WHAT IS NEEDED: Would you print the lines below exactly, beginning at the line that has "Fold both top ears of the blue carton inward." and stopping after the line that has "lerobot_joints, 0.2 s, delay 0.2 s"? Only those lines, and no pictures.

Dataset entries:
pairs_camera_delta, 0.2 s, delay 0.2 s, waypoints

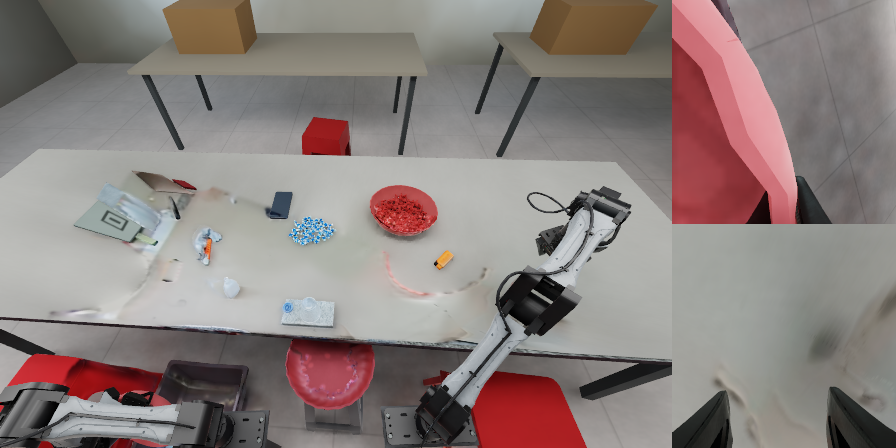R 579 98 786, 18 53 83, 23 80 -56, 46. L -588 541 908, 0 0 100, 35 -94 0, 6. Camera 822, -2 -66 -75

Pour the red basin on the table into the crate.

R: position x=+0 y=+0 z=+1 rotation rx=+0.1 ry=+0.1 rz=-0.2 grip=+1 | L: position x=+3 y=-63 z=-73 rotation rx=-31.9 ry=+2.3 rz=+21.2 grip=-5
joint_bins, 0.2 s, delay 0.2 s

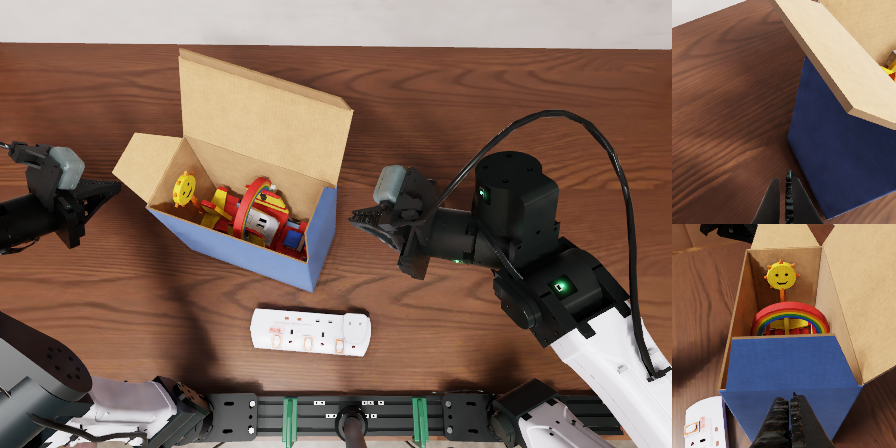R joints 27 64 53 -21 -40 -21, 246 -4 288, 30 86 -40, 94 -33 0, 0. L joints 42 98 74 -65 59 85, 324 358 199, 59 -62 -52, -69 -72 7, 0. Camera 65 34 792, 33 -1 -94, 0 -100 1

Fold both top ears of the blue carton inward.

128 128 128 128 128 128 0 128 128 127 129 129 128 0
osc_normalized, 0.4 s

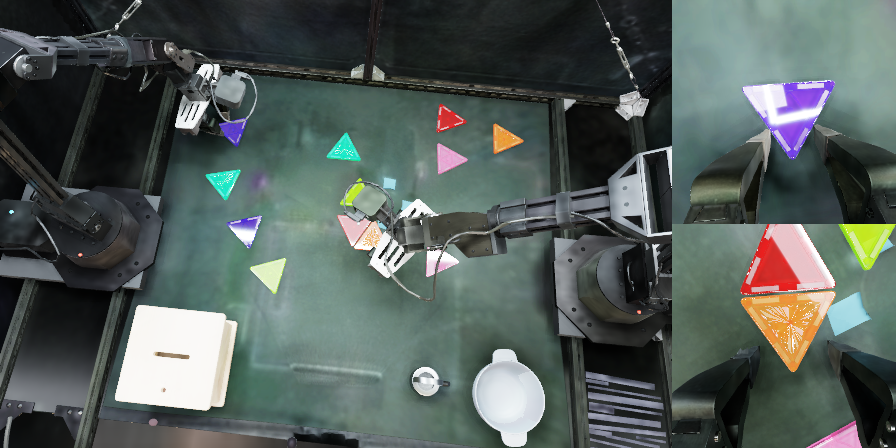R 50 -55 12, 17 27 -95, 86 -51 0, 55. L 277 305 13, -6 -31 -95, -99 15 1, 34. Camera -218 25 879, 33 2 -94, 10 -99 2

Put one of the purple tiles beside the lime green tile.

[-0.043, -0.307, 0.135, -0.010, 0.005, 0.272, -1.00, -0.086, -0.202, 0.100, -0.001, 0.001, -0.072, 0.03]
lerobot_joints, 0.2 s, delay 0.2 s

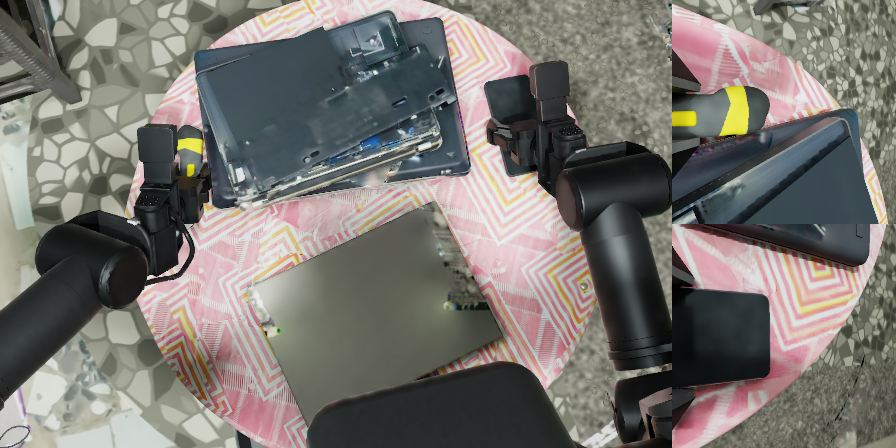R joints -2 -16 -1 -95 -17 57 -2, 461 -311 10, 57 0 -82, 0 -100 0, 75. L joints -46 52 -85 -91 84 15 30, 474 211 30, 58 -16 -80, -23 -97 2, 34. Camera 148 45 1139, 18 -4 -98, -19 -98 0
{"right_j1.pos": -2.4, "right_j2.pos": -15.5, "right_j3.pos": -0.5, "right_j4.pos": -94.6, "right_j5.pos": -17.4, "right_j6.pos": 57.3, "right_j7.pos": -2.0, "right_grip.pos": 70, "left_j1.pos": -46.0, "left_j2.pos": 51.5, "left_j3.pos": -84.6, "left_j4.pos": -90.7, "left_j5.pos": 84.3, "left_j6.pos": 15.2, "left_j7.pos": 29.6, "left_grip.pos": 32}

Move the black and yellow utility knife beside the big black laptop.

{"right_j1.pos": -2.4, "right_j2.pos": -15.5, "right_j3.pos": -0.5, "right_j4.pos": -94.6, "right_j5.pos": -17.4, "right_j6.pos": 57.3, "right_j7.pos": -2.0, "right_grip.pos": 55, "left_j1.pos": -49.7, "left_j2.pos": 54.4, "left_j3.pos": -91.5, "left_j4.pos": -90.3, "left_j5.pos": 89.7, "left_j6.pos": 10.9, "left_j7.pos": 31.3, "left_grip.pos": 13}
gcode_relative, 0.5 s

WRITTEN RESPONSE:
Fold both top ears of the blue carton inward.

128 128 128 128 128 128 0 128 128 127 129 129 128 0
osc_normalized, 0.4 s

R 50 -55 12, 17 27 -95, 86 -51 0, 55. L 277 305 13, -6 -31 -95, -99 15 1, 34. Camera -218 25 879, 33 2 -94, 10 -99 2

Put one of the purple tiles beside the lime green tile.

[-0.043, -0.307, 0.135, -0.010, 0.005, 0.272, -1.00, -0.086, -0.202, 0.100, -0.001, 0.001, -0.072, 0.03]
lerobot_joints, 0.2 s, delay 0.2 s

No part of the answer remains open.